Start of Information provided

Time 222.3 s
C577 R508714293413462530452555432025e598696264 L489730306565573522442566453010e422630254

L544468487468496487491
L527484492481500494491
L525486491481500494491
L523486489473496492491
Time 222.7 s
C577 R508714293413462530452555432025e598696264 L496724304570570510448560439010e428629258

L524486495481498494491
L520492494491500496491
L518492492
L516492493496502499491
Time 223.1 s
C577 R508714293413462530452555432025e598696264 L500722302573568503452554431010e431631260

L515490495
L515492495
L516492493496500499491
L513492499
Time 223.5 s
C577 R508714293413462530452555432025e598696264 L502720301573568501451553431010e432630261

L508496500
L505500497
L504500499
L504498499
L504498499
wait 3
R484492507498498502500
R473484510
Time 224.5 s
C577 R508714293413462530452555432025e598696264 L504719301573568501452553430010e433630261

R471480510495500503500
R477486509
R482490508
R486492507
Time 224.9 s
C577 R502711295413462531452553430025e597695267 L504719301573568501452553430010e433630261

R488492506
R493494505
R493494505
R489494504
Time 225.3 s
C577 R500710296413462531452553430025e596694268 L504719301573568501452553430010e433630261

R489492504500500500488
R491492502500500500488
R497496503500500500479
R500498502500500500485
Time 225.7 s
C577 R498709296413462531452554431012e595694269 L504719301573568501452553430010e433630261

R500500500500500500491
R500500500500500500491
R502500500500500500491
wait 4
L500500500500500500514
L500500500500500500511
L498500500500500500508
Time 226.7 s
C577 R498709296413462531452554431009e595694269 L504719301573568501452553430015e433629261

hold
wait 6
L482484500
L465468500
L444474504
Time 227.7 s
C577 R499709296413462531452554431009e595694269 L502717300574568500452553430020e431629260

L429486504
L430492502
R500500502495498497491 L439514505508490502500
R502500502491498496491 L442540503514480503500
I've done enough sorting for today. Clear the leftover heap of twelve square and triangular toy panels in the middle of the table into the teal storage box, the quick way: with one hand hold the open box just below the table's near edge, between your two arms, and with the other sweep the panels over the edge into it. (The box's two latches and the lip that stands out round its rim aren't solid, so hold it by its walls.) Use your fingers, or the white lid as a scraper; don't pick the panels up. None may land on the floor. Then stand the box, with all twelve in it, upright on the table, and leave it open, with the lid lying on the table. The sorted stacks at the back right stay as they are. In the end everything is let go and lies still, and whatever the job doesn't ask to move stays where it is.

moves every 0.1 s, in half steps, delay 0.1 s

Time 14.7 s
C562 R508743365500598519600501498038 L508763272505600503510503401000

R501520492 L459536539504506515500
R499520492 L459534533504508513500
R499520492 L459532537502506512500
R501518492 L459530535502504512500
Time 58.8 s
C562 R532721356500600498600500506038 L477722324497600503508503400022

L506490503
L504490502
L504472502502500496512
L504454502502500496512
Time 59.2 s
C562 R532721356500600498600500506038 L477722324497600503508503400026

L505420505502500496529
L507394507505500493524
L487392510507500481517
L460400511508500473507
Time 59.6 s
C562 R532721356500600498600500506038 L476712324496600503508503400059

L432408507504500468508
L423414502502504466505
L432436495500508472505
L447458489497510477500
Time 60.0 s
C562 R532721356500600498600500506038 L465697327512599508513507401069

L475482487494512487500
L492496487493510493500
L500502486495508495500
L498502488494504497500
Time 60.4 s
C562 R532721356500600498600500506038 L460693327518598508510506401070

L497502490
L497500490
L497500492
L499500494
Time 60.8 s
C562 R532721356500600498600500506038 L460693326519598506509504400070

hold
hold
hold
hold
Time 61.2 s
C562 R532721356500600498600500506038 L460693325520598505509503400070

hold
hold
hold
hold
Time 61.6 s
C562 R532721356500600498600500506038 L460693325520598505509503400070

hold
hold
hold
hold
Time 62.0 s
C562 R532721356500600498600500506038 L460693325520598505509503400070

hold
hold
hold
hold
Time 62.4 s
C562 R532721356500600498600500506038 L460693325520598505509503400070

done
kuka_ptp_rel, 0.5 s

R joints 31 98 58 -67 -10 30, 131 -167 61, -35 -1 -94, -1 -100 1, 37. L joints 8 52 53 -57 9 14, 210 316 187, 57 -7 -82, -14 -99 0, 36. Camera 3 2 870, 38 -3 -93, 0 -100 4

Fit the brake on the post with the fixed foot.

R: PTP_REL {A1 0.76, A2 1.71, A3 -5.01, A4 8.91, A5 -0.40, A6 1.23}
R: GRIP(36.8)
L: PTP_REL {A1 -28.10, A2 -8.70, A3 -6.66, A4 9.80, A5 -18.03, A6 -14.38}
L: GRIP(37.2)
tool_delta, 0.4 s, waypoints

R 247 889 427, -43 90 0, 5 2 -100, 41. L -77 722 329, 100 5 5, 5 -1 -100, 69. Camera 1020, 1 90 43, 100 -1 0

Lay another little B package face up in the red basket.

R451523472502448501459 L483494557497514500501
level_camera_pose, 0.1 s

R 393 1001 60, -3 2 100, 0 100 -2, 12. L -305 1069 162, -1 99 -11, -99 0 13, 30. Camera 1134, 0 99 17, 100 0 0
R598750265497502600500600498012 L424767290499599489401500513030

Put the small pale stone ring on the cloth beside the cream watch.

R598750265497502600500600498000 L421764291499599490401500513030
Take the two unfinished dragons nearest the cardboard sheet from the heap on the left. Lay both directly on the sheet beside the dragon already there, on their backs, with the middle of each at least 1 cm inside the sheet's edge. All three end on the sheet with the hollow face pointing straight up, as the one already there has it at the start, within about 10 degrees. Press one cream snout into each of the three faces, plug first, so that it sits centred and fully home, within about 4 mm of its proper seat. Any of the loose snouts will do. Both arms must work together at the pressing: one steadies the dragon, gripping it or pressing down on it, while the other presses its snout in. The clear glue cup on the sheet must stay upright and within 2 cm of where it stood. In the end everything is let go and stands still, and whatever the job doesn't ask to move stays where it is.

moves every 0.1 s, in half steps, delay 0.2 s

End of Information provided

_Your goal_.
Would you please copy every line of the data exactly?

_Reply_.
Time 222.3 s
C577 R508714293413462530452555432025e598696264 L489730306565573522442566453010e422630254

L544468487468496487491
L527484492481500494491
L525486491481500494491
L523486489473496492491
Time 222.7 s
C577 R508714293413462530452555432025e598696264 L496724304570570510448560439010e428629258

L524486495481498494491
L520492494491500496491
L518492492
L516492493496502499491
Time 223.1 s
C577 R508714293413462530452555432025e598696264 L500722302573568503452554431010e431631260

L515490495
L515492495
L516492493496500499491
L513492499
Time 223.5 s
C577 R508714293413462530452555432025e598696264 L502720301573568501451553431010e432630261

L508496500
L505500497
L504500499
L504498499
L504498499
wait 3
R484492507498498502500
R473484510
Time 224.5 s
C577 R508714293413462530452555432025e598696264 L504719301573568501452553430010e433630261

R471480510495500503500
R477486509
R482490508
R486492507
Time 224.9 s
C577 R502711295413462531452553430025e597695267 L504719301573568501452553430010e433630261

R488492506
R493494505
R493494505
R489494504
Time 225.3 s
C577 R500710296413462531452553430025e596694268 L504719301573568501452553430010e433630261

R489492504500500500488
R491492502500500500488
R497496503500500500479
R500498502500500500485
Time 225.7 s
C577 R498709296413462531452554431012e595694269 L504719301573568501452553430010e433630261

R500500500500500500491
R500500500500500500491
R502500500500500500491
wait 4
L500500500500500500514
L500500500500500500511
L498500500500500500508
Time 226.7 s
C577 R498709296413462531452554431009e595694269 L504719301573568501452553430015e433629261

hold
wait 6
L482484500
L465468500
L444474504
Time 227.7 s
C577 R499709296413462531452554431009e595694269 L502717300574568500452553430020e431629260

L429486504
L430492502
R500500502495498497491 L439514505508490502500
R502500502491498496491 L442540503514480503500
I've done enough sorting for today. Clear the leftover heap of twelve square and triangular toy panels in the middle of the table into the teal storage box, the quick way: with one hand hold the open box just below the table's near edge, between your two arms, and with the other sweep the panels over the edge into it. (The box's two latches and the lip that stands out round its rim aren't solid, so hold it by its walls.) Use your fingers, or the white lid as a scraper; don't pick the panels up. None may land on the floor. Then stand the box, with all twelve in it, upright on the table, and leave it open, with the lid lying on the table. The sorted stacks at the back right stay as they are. In the end everything is let go and lies still, and whatever the job doesn't ask to move stays where it is.

moves every 0.1 s, in half steps, delay 0.1 s

Time 14.7 s
C562 R508743365500598519600501498038 L508763272505600503510503401000

R501520492 L459536539504506515500
R499520492 L459534533504508513500
R499520492 L459532537502506512500
R501518492 L459530535502504512500
Time 58.8 s
C562 R532721356500600498600500506038 L477722324497600503508503400022

L506490503
L504490502
L504472502502500496512
L504454502502500496512
Time 59.2 s
C562 R532721356500600498600500506038 L477722324497600503508503400026

L505420505502500496529
L507394507505500493524
L487392510507500481517
L460400511508500473507
Time 59.6 s
C562 R532721356500600498600500506038 L476712324496600503508503400059

L432408507504500468508
L423414502502504466505
L432436495500508472505
L447458489497510477500
Time 60.0 s
C562 R532721356500600498600500506038 L465697327512599508513507401069

L475482487494512487500
L492496487493510493500
L500502486495508495500
L498502488494504497500
Time 60.4 s
C562 R532721356500600498600500506038 L460693327518598508510506401070

L497502490
L497500490
L497500492
L499500494
Time 60.8 s
C562 R532721356500600498600500506038 L460693326519598506509504400070

hold
hold
hold
hold
Time 61.2 s
C562 R532721356500600498600500506038 L460693325520598505509503400070

hold
hold
hold
hold
Time 61.6 s
C562 R532721356500600498600500506038 L460693325520598505509503400070

hold
hold
hold
hold
Time 62.0 s
C562 R532721356500600498600500506038 L460693325520598505509503400070

hold
hold
hold
hold
Time 62.4 s
C562 R532721356500600498600500506038 L460693325520598505509503400070

done
kuka_ptp_rel, 0.5 s

R joints 31 98 58 -67 -10 30, 131 -167 61, -35 -1 -94, -1 -100 1, 37. L joints 8 52 53 -57 9 14, 210 316 187, 57 -7 -82, -14 -99 0, 36. Camera 3 2 870, 38 -3 -93, 0 -100 4

Fit the brake on the post with the fixed foot.

R: PTP_REL {A1 0.76, A2 1.71, A3 -5.01, A4 8.91, A5 -0.40, A6 1.23}
R: GRIP(36.8)
L: PTP_REL {A1 -28.10, A2 -8.70, A3 -6.66, A4 9.80, A5 -18.03, A6 -14.38}
L: GRIP(37.2)
tool_delta, 0.4 s, waypoints

R 247 889 427, -43 90 0, 5 2 -100, 41. L -77 722 329, 100 5 5, 5 -1 -100, 69. Camera 1020, 1 90 43, 100 -1 0

Lay another little B package face up in the red basket.

R451523472502448501459 L483494557497514500501
level_camera_pose, 0.1 s

R 393 1001 60, -3 2 100, 0 100 -2, 12. L -305 1069 162, -1 99 -11, -99 0 13, 30. Camera 1134, 0 99 17, 100 0 0
R598750265497502600500600498012 L424767290499599489401500513030

Put the small pale stone ring on the cloth beside the cream watch.

R598750265497502600500600498000 L421764291499599490401500513030
Take the two unfinished dragons nearest the cardboard sheet from the heap on the left. Lay both directly on the sheet beside the dragon already there, on their backs, with the middle of each at least 1 cm inside the sheet's edge. All three end on the sheet with the hollow face pointing straight up, as the one already there has it at the start, within about 10 degrees. Press one cream snout into each of the three faces, plug first, so that it sits centred and fully home, within about 4 mm of its proper seat. Any of the loose snouts will do. Both arms must work together at the pressing: one steadies the dragon, gripping it or pressing down on it, while the other presses its snout in. The clear glue cup on the sheet must stay upright and within 2 cm of where it stood. In the end everything is let go and stands still, and whatever the job doesn't ask to move stays where it is.

moves every 0.1 s, in half steps, delay 0.2 s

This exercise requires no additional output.